Trend charts and historical data in SCADA systems - Time & Space Complexity
When working with trend charts and historical data in SCADA systems, it is important to understand how the time to process data grows as more data points are added.
We want to know how the system's work changes when the amount of stored data increases.
Analyze the time complexity of the following code snippet.
// Retrieve and process historical data for trend chart
function generateTrendChart(dataPoints) {
for (let i = 0; i < dataPoints.length; i++) {
processData(dataPoints[i]);
}
renderChart();
}
// processData handles one data point
// renderChart draws the chart after processing
This code loops through all stored data points to prepare them for the trend chart, then renders the chart once.
Identify the loops, recursion, array traversals that repeat.
- Primary operation: Loop over all data points to process each one.
- How many times: Exactly once per data point, so as many times as there are data points.
As the number of data points increases, the time to process them grows in a straight line.
| Input Size (n) | Approx. Operations |
|---|---|
| 10 | 10 processing steps |
| 100 | 100 processing steps |
| 1000 | 1000 processing steps |
Pattern observation: Doubling the data points roughly doubles the work needed.
Time Complexity: O(n)
This means the time to prepare the trend chart grows directly with the number of data points.

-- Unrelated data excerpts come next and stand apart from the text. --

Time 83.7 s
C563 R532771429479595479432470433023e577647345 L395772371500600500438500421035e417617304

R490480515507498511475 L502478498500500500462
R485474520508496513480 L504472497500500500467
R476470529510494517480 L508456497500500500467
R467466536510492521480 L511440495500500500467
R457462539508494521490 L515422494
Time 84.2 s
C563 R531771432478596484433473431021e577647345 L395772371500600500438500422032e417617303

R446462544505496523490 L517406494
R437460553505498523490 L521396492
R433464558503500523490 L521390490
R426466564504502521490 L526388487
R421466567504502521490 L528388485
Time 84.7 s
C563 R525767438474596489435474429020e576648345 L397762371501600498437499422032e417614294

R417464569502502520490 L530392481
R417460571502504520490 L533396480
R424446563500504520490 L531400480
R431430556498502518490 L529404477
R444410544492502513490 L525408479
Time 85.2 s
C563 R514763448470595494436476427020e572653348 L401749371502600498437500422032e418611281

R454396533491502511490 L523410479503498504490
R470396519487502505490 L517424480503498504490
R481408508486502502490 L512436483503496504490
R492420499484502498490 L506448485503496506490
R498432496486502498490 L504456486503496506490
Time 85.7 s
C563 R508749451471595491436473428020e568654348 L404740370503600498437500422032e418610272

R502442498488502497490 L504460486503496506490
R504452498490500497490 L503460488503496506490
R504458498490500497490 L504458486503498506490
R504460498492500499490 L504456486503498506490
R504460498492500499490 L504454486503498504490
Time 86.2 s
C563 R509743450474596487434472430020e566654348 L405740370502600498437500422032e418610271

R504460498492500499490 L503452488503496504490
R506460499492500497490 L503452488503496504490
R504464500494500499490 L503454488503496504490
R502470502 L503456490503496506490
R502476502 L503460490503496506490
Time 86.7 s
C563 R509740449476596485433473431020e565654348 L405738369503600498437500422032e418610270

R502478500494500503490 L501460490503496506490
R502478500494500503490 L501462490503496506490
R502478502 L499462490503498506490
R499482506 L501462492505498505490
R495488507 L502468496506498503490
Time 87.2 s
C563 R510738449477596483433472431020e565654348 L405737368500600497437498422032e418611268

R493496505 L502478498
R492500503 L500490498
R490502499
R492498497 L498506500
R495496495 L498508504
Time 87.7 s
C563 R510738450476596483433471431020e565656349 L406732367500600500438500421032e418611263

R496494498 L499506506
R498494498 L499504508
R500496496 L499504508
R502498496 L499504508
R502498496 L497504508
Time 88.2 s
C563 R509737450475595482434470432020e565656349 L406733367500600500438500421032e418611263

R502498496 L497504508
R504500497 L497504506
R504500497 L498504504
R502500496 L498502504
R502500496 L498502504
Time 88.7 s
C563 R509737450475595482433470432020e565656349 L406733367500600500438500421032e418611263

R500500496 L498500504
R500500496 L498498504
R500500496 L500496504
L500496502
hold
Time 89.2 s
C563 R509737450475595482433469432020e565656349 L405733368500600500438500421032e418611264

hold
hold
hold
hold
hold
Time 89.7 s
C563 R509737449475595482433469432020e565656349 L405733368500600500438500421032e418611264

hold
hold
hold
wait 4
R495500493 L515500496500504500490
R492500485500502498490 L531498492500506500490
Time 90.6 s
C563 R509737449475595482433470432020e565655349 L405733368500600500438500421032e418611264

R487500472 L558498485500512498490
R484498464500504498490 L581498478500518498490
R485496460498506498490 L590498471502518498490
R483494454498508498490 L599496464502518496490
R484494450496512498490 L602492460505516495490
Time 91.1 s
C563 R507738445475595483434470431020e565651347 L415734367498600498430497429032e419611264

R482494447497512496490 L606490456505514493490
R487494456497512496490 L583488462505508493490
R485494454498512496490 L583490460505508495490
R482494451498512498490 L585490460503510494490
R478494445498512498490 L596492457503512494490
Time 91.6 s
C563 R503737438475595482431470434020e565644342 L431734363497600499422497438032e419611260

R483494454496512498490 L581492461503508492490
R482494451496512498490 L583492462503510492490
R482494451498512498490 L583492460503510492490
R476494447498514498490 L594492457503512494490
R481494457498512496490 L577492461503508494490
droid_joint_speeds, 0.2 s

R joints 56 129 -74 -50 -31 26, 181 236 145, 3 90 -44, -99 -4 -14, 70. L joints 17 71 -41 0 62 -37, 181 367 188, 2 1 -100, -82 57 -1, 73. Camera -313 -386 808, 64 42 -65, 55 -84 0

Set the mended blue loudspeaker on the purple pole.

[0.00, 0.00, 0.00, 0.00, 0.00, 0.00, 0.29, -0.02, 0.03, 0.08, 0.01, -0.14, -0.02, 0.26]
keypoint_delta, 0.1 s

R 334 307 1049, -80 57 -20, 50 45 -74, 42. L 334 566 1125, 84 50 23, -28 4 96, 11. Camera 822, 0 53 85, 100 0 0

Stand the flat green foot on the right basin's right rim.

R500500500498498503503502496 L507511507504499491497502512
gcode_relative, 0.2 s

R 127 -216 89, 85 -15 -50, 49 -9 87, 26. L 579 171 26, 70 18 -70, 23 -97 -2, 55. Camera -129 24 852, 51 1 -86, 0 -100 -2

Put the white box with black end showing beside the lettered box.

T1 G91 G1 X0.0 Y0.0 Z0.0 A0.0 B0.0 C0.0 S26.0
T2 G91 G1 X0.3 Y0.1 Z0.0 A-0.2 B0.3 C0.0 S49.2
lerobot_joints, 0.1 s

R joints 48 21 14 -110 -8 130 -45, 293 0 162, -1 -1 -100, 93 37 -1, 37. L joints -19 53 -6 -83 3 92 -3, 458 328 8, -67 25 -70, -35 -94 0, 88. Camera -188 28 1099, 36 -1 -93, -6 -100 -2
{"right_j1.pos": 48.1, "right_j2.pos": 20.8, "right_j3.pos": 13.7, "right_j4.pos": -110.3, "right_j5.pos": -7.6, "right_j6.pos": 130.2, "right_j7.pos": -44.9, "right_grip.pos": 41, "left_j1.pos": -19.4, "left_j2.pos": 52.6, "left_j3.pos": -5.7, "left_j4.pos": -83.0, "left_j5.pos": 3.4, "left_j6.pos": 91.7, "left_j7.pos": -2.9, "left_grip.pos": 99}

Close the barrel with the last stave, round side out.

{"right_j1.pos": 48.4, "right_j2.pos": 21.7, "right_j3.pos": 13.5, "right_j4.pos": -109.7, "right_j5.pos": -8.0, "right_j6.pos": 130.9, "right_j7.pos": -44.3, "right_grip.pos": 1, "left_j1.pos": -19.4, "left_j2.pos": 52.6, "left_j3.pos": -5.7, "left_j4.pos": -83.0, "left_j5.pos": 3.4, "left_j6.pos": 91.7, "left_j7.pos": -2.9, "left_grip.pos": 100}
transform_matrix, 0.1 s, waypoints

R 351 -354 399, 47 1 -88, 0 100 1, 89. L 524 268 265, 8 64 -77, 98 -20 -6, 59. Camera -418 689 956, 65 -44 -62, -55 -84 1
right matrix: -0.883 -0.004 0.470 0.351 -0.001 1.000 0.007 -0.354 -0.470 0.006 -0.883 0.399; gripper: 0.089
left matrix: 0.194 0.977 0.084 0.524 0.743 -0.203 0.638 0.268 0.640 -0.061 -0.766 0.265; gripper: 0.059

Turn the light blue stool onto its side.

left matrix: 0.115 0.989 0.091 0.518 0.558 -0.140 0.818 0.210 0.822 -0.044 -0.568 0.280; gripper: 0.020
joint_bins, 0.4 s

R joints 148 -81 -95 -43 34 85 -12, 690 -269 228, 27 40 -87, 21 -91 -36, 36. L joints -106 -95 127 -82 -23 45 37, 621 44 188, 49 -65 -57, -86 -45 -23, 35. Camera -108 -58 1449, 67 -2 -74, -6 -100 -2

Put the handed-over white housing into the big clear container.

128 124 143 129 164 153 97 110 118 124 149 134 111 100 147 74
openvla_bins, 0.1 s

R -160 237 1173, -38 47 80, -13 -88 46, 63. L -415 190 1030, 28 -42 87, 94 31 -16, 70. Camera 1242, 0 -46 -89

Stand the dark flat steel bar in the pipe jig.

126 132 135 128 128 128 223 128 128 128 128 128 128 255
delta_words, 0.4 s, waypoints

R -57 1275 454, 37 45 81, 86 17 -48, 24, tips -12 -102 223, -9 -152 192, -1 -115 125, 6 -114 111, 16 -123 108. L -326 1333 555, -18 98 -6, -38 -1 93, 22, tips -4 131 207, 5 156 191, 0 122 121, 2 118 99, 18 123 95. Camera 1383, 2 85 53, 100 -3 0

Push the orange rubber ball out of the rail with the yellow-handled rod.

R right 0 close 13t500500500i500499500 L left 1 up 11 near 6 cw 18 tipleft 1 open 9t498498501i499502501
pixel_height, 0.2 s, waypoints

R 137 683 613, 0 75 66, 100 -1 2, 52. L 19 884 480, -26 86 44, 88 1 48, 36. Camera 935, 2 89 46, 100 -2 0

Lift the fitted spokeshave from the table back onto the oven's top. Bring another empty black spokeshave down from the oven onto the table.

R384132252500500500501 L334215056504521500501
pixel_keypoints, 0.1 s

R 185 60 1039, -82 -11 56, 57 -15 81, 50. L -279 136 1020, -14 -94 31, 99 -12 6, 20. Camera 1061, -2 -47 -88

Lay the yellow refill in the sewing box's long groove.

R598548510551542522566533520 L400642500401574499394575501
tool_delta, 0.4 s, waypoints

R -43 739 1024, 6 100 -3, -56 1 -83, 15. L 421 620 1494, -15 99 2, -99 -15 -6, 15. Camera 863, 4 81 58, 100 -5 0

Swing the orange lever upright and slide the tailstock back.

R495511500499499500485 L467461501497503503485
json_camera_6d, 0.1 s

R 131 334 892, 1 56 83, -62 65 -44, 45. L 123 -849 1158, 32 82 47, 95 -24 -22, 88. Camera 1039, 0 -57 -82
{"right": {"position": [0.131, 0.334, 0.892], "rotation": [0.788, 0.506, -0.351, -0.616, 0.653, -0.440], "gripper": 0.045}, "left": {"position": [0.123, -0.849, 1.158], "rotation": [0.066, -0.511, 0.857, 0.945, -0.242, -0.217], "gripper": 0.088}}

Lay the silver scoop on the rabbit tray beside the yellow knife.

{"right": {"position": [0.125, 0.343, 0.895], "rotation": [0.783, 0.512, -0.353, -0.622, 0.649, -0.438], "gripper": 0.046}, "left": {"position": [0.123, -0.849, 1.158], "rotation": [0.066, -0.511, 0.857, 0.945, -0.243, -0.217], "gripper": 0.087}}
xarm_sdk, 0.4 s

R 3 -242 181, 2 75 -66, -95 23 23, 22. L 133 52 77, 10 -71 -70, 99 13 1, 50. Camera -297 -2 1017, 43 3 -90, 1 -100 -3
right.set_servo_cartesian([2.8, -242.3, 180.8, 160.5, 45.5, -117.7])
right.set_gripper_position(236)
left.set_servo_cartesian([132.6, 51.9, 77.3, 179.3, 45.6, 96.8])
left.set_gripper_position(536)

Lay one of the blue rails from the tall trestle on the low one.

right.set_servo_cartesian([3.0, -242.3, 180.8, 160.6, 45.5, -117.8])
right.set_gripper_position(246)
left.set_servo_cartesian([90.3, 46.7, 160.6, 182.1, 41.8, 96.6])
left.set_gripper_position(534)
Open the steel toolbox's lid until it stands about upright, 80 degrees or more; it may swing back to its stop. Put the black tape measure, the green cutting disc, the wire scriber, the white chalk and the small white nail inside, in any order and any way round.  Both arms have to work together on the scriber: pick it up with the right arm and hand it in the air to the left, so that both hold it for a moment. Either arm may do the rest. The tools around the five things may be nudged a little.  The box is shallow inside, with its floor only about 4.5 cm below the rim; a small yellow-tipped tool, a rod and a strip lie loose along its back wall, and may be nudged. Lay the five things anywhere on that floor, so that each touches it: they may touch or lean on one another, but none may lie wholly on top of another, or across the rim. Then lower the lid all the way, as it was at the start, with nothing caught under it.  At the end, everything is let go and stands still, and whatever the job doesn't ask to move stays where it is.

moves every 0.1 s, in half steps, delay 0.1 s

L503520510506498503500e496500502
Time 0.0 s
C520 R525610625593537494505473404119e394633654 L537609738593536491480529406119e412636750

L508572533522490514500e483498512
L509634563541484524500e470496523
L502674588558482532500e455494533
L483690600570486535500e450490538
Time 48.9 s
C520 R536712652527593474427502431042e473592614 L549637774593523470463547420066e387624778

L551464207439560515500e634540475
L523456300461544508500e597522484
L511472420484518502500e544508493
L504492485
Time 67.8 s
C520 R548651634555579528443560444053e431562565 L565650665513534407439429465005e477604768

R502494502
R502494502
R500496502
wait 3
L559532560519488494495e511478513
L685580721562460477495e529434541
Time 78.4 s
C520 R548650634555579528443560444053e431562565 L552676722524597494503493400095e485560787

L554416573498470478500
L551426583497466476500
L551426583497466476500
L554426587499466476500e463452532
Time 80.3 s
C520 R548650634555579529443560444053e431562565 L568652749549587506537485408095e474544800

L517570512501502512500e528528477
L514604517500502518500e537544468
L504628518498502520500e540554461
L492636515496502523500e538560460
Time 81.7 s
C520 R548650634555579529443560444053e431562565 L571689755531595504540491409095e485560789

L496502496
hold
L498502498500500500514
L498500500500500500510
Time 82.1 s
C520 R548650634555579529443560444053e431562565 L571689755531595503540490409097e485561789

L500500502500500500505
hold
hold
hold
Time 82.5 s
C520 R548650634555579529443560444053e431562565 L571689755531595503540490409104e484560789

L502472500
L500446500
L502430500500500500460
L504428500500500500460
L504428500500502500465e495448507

[X] Wrong: "Processing historical data takes the same time no matter how many points there are."
[OK] Correct: Each data point must be handled, so more points mean more work and more time.
Understanding how data size affects processing time is a key skill for working with SCADA systems and real-time monitoring tools.
What if we cached processed data points instead of processing all every time? How would the time complexity change?